Reputation: 105
I have reviewed some article about DynamoDB manyToMany relationship.
As I understand it; There should be single table and I need to use composite primary key.
For book item ; hashKey(partionKey) should be book id; and RangeKey(sortKey) should be author id; For Author item; hashKey(partionKey) should be author id; and RangeKey(sortKey) should be book id;
I have created these models;
@Data
@DynamoDBTable(tableName = "author_book_table")
public class Book {
@Id
private BookId id;
private String name;
private Integer pages;
}
@Data
@DynamoDBTable(tableName = "author_book_table")
public class Author {
@Id
private AuthorId id;
@DynamoDBAttribute
private String name;
}
Id models is like below;
@Data
public class BookId {
@DynamoDBHashKey
private String bookId;
@DynamoDBRangeKey
private String authorId;
}
@Data
public class AuthorId {
@DynamoDBHashKey
private String authorId;
@DynamoDBRangeKey
private String bookId;
}
But I can’t imagine how to use it, how to query books by Author or authors by book. What is the correct way to do it?
I could not find any example for relationships on java. I also using Spring data dynamoDB moodule.
Upvotes: 0
Views: 831
Reputation: 30723
[side note: Are you sure the spring data dynamodb module allows you to read/write two different @Data
classes on the same table? If the answer is "no" then you will need to use two separate tables. Anyhow, the rest of my answer is not affected by that (because you can certainly do store more then one type of items in the same DDB table when using other SDKs]
There are four use cases I can think of:
(a) given the ID of an author you want to get the IDs of all books she wrote
(b) given the ID of an author you want to get the names of all books she wrote
(c) given the ID of a book you you want to get the IDs of all authors of the book
(d) given the ID of a book you you want to get the names of all authors of the book
The quick answer is that given this data model (a) and (c) can be easily achieved with a single query. However (b) and (d) cannot be achieved with a single query (see answer 1, below). However, the "right" approach in DDB is to model things differently (see answer 2, below)
Answer 1
As stated here when you do a query
on a DDB table you can give it a partition key (aka: hash key). The query will return all items with that partition key sorted by the range key. As each author item has (as a range key) a book ID this means you will get all book IDs when you pass in an author ID. Similarly, if query on a given book ID you will get all author IDs.
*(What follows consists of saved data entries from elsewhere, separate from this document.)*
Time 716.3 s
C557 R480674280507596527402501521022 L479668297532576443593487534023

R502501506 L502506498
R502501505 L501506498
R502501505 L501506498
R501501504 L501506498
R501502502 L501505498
If you also want to get the book names (from a given author ID) you will have first to get all book IDs (as explained in the previous paragraph) and then use BatchGetItem to get the individual book items. Note that BatchGetItem
an upper limit of 100 items so you may need to do multiple BatchGetItem
calls to. (of course, this solution will also work in the other direction: book -> author, you just need to mentally replace book with author and vice-versa)
Answer 2
In DDB, and in many other NoSql databases, you can use denormalization of the data (that is duplicate the same piece of information across multiple items) to shape the data such that it is already stored in a way that fits your retrieval use cases. In here, it boildown to having a single type of items which contains both author details and book details.
@Data
@DynamoDBTable(tableName = "author_book_table")
public class Book {
@DynamoDBHashKey
@DynamoDBIndexRangeKey(globalSecondaryIndexName="ByAuthor")
private String bookId;
@DynamoDBRangeKey
@DynamoDBIndexHashKey(globalSecondaryIndexName="ByAuthor")
private String authorId;
private String bookName;
private String authorName;
private Integer pages;
}
Using this data model you can still query all authors of a book issuing a query on the book ID. The items returned by the query result will contain all author names. For the other direction (author ID -> book) you also need do to a query but this time against a global secondary index (ByAuthor
) which you need to define. In this index, the roles are reversed: the author ID is the hash key and the book ID is the range key.
The downside is that you need to update multiple records when a piece of data changes. For instance, if you need to update the name of author ID '100' from 'Alice' to 'Beth' you need to find all items with author ID '100' and update the author name there. Similarly, if you need to update the number of tables, you will need to update multiple items (if this book has three authors, there will be three items with that book ID which needs to be updated).
Important: you can issue this updates from your application/service. However, you need to be prepared to a situation where your service (or the underlying hardware) fail mid update. This is likely to result in inconsistent data (in some items the author name is 'Beth' but in some items it is still 'Alice'). Transaction can help you but they are limited to updating 25 items. if you cannot update in a single transaction you will need to take corrective measurement: for instance, you can periodically scan the DB and fix any inconsistencies you find. On top of that, you can have the service proactively check for inconsistencies in the item it fetches during its "regular" operation. If it finds an inconsistency it can launch a fix on those specific items.